Sidelines: this week in sports

Photo Credit: Sportsnet

Photo Credit: Sportsnet

Marner finally signs … Leafs’ fans rejoice?

Well it’s finally over. The Mitch Marner contract saga came to an end on Friday, when the 22 year old winger signed a six-year, $65 million contract with an AAV of $10.893 million. This whole scenario was all too familiar for both Leafs fans and management, who were in the same situation with William Nylander this time last year. Unlike Nylander, however, Marner was able to come to an agreement before the season started. No doubt Nylander’s slow start last year was a big factor as to why all parties were anxious to agree on a deal before the season. But all that’s in the past now, as Leafs’ GM and SPMA Hall-of-Famer Kyle Dubas officially locked up the Leafs’ core, with Auston Matthews and his glorious mustache, John Tavares, William Nylander and now Marner all under contract until at least 2024. Now I’m not a hockey expert by any means, so I won’t try to speculate on the fairness of Marner’s new deal (I would also be exiled from my program if I were to speak poorly of Dubas), but as a Leafs fan who watched Vesa Toskala flop around in net for two years, I will say this: the Boston Red Sox just fired their President not even a year after winning the World Series, and the general reaction from Red Sox fans has pretty much been, ‘eh, that’s a shame.’ The Red Sox went 86 years without a championship, and then all of a sudden won four in the past 15 years. Are they indefinitely screwed for the foreseeable future? Probably. But no Red Sox fan should get too torn up about that (emphasis on should — they probably will, they’re Boston fans), because they can just look at those four banners every time they go to Fenway. The Leafs’ Cup drought is older than my parents, and I’m all in for overpaying players if it means ending it. Good to have you back Mitchy, now go score 100 points please.
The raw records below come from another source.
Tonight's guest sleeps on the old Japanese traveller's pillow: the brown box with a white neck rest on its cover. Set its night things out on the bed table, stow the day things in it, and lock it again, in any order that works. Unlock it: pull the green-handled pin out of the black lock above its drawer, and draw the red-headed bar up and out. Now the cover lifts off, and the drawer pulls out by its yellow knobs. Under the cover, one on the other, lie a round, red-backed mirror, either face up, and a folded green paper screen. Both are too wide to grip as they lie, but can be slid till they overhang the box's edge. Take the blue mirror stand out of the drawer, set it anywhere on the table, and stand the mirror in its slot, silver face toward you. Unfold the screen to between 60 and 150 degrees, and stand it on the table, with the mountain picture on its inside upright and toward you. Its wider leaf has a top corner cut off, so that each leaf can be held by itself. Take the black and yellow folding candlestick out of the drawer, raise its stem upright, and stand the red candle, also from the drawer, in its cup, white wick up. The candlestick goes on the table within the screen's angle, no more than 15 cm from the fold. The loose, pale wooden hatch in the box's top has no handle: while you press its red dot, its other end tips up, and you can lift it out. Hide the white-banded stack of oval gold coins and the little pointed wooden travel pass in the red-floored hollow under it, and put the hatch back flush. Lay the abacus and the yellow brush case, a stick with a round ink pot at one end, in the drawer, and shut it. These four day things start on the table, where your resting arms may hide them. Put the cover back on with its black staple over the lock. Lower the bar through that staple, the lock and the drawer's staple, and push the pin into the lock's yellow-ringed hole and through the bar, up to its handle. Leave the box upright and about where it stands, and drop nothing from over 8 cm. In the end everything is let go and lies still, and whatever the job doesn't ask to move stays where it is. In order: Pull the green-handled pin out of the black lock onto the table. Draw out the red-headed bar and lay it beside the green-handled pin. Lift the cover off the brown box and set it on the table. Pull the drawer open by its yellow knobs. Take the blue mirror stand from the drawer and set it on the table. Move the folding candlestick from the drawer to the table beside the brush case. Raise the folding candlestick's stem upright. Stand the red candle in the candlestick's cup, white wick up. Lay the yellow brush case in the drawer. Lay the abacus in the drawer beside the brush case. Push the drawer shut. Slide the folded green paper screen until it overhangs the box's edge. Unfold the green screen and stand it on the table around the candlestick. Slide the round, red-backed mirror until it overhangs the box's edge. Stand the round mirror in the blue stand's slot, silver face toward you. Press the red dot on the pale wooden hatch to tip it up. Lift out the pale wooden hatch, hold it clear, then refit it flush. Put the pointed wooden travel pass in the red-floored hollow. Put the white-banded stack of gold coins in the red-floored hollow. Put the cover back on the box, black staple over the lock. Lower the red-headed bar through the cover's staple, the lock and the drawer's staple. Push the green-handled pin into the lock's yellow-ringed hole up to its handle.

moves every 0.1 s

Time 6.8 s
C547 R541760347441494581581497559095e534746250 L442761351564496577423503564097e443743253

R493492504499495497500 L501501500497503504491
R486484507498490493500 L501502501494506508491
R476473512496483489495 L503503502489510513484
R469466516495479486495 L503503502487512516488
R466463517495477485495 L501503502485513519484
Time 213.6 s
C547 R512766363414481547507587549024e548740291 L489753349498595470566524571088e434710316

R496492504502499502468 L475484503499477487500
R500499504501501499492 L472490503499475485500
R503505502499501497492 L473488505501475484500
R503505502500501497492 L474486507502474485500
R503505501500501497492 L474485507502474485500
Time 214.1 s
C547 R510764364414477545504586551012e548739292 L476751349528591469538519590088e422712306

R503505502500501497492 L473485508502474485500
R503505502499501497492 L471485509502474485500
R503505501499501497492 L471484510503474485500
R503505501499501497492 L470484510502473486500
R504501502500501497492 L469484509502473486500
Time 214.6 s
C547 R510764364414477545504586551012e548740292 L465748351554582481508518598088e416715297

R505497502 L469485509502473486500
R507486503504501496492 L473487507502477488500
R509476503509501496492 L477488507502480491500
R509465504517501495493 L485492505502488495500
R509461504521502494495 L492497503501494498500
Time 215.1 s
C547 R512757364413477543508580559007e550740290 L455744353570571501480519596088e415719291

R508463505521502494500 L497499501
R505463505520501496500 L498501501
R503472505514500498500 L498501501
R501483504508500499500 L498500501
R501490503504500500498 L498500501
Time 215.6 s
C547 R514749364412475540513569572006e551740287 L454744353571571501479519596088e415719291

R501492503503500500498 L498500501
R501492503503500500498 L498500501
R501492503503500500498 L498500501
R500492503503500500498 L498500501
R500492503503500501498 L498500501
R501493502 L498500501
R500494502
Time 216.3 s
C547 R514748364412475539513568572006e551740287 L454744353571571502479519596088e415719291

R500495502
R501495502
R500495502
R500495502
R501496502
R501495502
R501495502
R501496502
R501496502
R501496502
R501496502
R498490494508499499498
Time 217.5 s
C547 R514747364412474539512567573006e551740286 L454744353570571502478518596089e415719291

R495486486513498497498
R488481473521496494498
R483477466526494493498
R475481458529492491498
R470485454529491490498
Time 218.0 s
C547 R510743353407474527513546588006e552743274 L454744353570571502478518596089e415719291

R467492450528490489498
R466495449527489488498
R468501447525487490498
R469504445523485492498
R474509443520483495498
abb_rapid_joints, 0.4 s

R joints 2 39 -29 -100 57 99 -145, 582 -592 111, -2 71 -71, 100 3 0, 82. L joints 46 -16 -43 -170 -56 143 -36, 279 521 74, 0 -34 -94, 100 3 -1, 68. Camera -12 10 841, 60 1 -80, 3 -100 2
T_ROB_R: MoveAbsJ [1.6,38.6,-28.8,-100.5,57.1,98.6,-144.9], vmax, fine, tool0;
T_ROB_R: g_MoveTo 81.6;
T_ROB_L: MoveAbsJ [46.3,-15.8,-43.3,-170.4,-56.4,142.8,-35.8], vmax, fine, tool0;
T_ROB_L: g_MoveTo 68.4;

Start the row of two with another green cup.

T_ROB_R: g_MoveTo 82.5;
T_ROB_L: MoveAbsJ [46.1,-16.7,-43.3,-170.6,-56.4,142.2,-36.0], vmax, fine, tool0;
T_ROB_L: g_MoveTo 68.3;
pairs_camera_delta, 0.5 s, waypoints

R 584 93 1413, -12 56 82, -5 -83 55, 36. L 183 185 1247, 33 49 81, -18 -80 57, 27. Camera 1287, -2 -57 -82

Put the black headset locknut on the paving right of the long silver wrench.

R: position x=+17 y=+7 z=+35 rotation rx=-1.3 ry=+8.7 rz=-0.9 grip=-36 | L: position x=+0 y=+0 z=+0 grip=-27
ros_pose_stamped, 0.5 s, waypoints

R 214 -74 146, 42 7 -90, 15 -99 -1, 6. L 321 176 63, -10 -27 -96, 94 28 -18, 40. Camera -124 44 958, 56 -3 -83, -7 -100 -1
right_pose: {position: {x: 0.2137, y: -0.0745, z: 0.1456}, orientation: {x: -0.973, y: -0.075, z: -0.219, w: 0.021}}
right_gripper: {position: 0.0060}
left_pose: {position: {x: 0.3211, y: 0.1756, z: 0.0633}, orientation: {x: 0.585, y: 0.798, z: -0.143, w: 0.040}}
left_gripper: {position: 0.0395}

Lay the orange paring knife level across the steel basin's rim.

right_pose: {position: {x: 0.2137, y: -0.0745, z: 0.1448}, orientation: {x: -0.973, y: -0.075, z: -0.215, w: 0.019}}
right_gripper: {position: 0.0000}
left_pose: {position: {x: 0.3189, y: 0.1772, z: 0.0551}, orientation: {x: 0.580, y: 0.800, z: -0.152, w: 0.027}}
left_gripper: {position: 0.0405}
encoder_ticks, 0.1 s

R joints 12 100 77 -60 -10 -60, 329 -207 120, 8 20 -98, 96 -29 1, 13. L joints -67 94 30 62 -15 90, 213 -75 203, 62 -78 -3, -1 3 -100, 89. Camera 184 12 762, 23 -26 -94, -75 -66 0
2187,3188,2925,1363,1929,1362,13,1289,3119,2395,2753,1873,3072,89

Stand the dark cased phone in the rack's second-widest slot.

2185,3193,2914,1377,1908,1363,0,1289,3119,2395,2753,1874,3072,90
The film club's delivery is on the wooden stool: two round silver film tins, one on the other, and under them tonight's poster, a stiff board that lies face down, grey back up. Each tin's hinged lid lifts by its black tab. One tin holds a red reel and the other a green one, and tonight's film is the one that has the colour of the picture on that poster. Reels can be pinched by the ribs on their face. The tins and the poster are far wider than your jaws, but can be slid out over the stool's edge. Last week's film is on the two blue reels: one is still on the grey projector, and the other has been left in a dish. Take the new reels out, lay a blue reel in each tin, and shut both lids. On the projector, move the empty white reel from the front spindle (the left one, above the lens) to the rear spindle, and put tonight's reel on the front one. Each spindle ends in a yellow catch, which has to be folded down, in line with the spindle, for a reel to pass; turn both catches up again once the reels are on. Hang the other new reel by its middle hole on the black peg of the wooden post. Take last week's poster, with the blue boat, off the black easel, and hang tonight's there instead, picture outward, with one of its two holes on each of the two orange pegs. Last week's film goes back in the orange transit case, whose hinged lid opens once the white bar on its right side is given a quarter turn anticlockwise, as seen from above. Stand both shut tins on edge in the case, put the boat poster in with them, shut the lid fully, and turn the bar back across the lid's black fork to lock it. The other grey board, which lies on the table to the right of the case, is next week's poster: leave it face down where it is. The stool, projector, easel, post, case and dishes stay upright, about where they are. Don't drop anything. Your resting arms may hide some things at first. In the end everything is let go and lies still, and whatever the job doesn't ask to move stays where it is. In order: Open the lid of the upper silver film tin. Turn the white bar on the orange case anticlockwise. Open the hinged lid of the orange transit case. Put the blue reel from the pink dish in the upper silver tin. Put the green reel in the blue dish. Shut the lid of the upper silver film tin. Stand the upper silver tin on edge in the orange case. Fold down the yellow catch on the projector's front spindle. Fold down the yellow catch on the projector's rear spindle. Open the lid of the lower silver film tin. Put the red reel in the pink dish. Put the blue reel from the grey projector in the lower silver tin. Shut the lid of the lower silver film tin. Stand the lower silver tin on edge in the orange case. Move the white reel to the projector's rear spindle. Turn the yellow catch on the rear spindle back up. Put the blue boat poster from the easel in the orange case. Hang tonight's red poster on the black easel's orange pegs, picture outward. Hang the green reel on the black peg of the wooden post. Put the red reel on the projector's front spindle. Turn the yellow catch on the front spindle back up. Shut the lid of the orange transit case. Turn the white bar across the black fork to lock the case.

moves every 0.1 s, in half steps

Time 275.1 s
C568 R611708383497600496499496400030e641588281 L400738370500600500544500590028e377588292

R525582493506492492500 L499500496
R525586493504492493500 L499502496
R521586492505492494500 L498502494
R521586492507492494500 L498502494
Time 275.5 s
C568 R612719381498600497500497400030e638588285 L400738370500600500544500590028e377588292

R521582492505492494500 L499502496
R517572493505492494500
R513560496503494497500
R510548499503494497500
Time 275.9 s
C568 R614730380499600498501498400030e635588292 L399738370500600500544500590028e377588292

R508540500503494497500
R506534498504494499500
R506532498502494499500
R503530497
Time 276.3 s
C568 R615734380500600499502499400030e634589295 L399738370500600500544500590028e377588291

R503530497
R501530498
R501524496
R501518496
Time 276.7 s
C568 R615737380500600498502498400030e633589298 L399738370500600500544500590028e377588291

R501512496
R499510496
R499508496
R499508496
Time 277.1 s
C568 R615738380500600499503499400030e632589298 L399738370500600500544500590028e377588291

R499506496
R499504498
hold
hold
Injuries cut season short for likely MVPs

It’s been a busy week for MLB doctors, as the whole league seemingly went down with injuries at the same time. Mike Trout, who is almost certainly going to win his third A.L. MVP award, was ruled out for the season after undergoing surgery to fix a nerve issue in his right foot. The likely N.L. MVP, Christian Yelich, broke his kneecap after fouling a ball off of it on Tuesday. Yelich is now done for the season, and without Milwaukee’s best player in the lineup everyday, the chances of a Brewers’ Wild Card berth just took a big hit. Speaking of taking a big hit, there was a scary scene in Atlanta on Saturday when Charlie Culberson was hit square in the nose by a fastball while attempting to bunt. He was immediately given multiple towels to cover the mess, and left the game to go right to the hospital. Even more so, the home plate umpire called a strike on the play, as Culberson technically never pulled his bat away in time. Braves manager Brian Snitker blew up in the ump’s face and was ejected moments later. In Blue Jays land, left-handed reliever Tim Mayza tore his UCL during the first game of a series with New York, and will require Tommy John surgery while missing the rest of 2019, and the entire 2020 season. It was tough to watch Mayza go down, as after throwing a wild pitch that missed the plate by about 20 feet, Mayza immediately reached for his elbow and fell to his knees in tears. While relief pitchers seem to change teams on a yearly basis, you never want to see anyone go down like that; hopefully the Jays will do the right thing and bring him back next year to rehab with the team. Not to take a page out of Kawhi Leonard’s book, but Mayza made just 37 appearances with the club in 2018, compared to a team leading 68 this year. Now of course hindsight is 20/20, but perhaps manager Charlie Montoyo should’ve looked elsewhere considering the Jays are eliminated from playoff contention and have an enlarged September roster. If Trout’s injury wasn’t enough, the Angels’ two-way phenom Shohei Ohtani will need season-ending knee surgery to fix a rare knee condition called a bipartite patella — essentially his kneecap was made up of two bones (instead of one) as they never fused as an infant. Weird, but a bit concerning considering that in each of his two MLB seasons he was shut down early with a season-ending surgery (he underwent Tommy John last year). Hopefully he can bounce back and help lead the Angels to another fourth place finish next year.